Image Credit: Reuters/Joshua Roberts
New York, June 10 (RHC)-- Observers say the death of longtime televangelist Pat Robertson is "no major loss to the world." The racist, right-wing ideologue died earlier this week at the age of 93.
In 1960, Robertson created the Christian Broadcasting Network (CBN) and for decades used its flagship program, “The 700 Club,” as a platform for homophobia, religious bigotry and racist hate speech.
In 1988, Robertson ran for the Republican Party’s presidential nomination, taking second place in the Iowa caucus. Robertson’s strong performance cemented the Christian Coalition he founded as a major force within the Republican Party.
In 2001, Robertson blamed liberals, feminists and gay people for the 9/11 attacks. He once claimed AIDS was “God’s way of weeding his garden.”

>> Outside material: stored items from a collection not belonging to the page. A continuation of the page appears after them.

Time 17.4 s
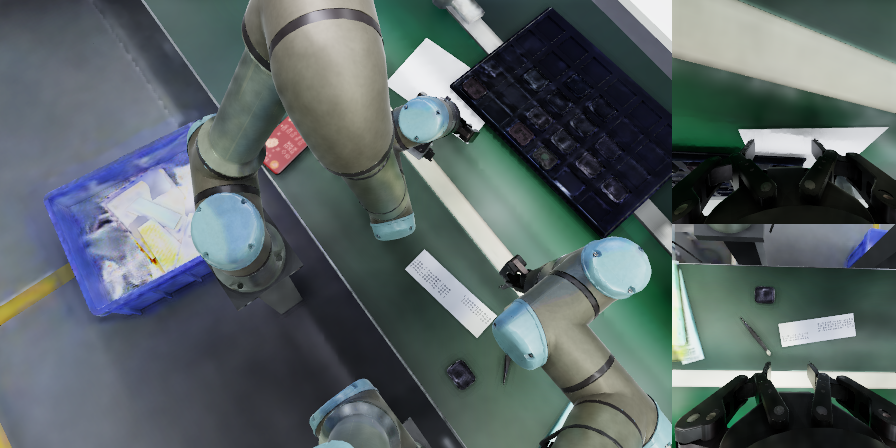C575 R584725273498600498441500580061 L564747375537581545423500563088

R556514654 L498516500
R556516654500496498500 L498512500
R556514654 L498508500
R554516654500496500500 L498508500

Robertson also raised funds for Contra death squads in Nicaragua, operating against the Sandinista Revolution, and publicly called for the assassination of world leaders including Libya’s Muammar Gaddafi and Venezuela’s Hugo Chávez.
In the mid-1990s, during the Rwandan genocide, Robertson appealed to his audience for money to fly relief supplies to Rwandan refugees in Zaire — now the Democratic Republic of the Congo. Instead of carrying humanitarian aid, planes bought by Robertson’s charity mostly transported equipment for a diamond mining operation.